Exelon at noon Monday officially retired its Oyster Creek Nuclear Generating Station in New Jersey ahead of what is anticipated to be an accelerated decommissioning.
The 650-megawatt boiling water reactor in Lacey Township became operational in December 1969, on the same day as the Nine Mile Point Nuclear Generating Station near Oswego, N.Y. Since Oyster Creek received its license first from the Nuclear Regulatory Commission, it was technically the oldest operating power reactor in the United States.
The next step will be extraction of fuel from the reactor for cooling in the used fuel pool. Workers will then ready the facility for dismantlement and decommissioning, Exelon said.
About 300 Oyster Creek employees are expected to stay with the site for decommissioning operations.
“Eventually these buildings will disappear, but the station’s legacy of safe, reliable operations, community involvement, and environmental stewardship will never fade,” said Exelon Oyster Creek Vice President Tim Moore in a Monday news release.
While the plant’s current NRC license does not expire until 2029, New Jersey officials and Exelon agreed in 2010 to shut down the facility by late 2019 so the company would not have to pay $800 million to install new cooling towers. Exelon later moved the date up to Monday to help shift around workers more efficiently.
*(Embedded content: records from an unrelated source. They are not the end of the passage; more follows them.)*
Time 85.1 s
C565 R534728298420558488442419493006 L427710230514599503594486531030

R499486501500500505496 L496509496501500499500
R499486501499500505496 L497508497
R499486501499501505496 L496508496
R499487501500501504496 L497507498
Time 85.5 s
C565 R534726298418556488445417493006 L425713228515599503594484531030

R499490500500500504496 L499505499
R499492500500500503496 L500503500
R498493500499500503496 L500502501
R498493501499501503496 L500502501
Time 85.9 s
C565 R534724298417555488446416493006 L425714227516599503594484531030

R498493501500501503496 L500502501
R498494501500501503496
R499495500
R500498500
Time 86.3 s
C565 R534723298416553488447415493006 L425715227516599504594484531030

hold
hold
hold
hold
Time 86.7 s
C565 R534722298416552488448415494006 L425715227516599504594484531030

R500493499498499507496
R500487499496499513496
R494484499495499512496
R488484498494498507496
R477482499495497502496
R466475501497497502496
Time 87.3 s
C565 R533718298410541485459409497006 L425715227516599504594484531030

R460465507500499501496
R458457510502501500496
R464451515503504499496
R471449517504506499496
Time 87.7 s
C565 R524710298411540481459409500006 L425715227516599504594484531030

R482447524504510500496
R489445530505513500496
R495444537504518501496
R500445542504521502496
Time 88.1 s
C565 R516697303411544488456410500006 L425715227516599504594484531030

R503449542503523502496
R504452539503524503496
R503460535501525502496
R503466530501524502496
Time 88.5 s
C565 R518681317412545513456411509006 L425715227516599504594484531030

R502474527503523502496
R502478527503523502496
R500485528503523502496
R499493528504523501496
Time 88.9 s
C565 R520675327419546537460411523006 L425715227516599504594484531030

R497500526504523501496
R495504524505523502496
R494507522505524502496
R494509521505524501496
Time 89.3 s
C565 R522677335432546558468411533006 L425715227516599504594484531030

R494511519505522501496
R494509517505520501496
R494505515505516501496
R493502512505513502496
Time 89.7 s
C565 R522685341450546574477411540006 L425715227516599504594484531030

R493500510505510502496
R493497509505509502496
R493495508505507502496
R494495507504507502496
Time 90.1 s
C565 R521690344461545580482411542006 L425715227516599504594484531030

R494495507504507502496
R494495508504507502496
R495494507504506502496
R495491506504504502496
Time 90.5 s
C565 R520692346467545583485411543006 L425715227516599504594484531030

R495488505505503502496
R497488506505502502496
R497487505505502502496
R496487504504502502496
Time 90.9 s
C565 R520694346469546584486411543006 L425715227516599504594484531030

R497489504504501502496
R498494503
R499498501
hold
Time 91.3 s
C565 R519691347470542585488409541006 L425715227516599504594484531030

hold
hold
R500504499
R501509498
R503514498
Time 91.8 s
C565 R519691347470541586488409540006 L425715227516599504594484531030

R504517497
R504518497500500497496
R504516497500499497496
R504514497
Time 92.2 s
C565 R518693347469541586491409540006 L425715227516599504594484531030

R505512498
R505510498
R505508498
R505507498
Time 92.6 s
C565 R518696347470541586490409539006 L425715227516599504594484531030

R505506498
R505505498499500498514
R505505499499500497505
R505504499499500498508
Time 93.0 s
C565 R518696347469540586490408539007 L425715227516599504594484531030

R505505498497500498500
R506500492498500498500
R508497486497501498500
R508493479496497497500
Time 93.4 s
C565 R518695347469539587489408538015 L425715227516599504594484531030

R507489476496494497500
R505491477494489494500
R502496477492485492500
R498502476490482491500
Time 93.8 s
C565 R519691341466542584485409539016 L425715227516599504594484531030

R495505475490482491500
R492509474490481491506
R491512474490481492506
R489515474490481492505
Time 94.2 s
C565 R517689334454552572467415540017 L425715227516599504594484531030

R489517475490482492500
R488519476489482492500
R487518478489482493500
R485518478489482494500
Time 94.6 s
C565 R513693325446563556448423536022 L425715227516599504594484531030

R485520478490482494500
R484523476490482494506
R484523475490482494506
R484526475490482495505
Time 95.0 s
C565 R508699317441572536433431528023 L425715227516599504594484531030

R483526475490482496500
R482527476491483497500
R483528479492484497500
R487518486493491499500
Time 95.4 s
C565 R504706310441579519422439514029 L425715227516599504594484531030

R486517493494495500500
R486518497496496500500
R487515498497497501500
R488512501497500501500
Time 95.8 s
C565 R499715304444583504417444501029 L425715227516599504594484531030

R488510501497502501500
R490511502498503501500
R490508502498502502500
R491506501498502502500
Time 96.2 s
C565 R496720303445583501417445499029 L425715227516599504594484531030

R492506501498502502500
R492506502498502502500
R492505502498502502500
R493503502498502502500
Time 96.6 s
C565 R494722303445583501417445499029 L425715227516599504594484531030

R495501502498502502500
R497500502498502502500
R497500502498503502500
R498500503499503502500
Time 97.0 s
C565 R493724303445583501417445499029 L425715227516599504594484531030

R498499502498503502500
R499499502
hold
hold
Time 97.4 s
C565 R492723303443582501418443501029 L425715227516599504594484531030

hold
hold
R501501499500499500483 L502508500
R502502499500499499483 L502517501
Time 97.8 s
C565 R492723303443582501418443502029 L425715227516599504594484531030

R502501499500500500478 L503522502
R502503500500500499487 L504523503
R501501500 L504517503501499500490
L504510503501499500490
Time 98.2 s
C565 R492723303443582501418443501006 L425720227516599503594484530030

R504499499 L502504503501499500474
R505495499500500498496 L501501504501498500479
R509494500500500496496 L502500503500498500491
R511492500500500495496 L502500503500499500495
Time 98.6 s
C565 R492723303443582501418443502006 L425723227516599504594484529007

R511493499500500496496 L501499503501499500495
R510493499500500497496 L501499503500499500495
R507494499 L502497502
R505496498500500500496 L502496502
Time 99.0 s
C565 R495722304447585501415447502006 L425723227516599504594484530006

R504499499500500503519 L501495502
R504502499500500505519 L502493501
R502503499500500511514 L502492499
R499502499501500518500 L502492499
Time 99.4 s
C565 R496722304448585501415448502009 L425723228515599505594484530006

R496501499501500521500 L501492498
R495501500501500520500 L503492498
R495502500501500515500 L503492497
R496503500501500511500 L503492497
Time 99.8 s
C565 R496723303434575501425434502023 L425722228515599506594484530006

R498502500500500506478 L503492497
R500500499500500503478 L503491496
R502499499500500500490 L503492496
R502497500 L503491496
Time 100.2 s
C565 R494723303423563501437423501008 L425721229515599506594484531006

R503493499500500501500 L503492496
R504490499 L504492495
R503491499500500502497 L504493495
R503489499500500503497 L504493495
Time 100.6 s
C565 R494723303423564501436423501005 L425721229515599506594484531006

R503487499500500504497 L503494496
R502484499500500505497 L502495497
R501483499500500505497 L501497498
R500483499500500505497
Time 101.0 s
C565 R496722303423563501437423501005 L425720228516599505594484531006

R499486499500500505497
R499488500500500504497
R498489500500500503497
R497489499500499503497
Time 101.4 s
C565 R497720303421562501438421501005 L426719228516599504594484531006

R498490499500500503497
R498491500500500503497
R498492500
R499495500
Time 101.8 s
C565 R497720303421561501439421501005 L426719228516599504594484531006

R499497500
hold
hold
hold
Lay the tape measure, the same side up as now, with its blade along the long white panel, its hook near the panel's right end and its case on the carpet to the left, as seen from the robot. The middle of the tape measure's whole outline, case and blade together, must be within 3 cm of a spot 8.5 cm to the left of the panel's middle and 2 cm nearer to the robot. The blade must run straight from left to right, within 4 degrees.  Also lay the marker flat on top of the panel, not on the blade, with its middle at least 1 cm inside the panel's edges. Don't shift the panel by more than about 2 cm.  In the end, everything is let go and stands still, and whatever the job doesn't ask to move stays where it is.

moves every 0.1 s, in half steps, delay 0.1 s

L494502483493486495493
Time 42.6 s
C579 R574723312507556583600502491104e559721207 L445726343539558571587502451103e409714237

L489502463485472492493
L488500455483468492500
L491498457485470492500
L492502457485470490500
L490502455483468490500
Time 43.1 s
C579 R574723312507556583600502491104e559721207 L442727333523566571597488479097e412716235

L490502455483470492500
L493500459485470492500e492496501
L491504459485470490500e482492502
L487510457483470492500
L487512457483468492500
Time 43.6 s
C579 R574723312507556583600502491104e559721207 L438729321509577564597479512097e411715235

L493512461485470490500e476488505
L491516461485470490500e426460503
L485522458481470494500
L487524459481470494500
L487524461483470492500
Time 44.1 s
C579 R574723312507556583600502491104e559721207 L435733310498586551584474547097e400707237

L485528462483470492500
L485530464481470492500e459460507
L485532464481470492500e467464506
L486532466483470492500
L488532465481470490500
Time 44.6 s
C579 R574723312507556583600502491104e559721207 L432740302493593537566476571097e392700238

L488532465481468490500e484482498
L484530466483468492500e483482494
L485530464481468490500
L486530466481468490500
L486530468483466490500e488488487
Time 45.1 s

Exelon originally planned to place the Oyster Creek reactor into SAFSTOR condition for several decades, with decommissioning and site restoration to be finished in 2080. Instead, it wants to sell the property to New Jersey-based energy technology company Holtec International, which will manage decommissioning, site restoration, and spent fuel management in collaboration with Canadian engineering giant SNC-Lavalin.
Holtec and Exelon hope to secure NRC approval and to complete the sale next year. However, the NRC is mum on the speed for reviewing the requested license transfer. The two corporation are keeping the sales price confidential.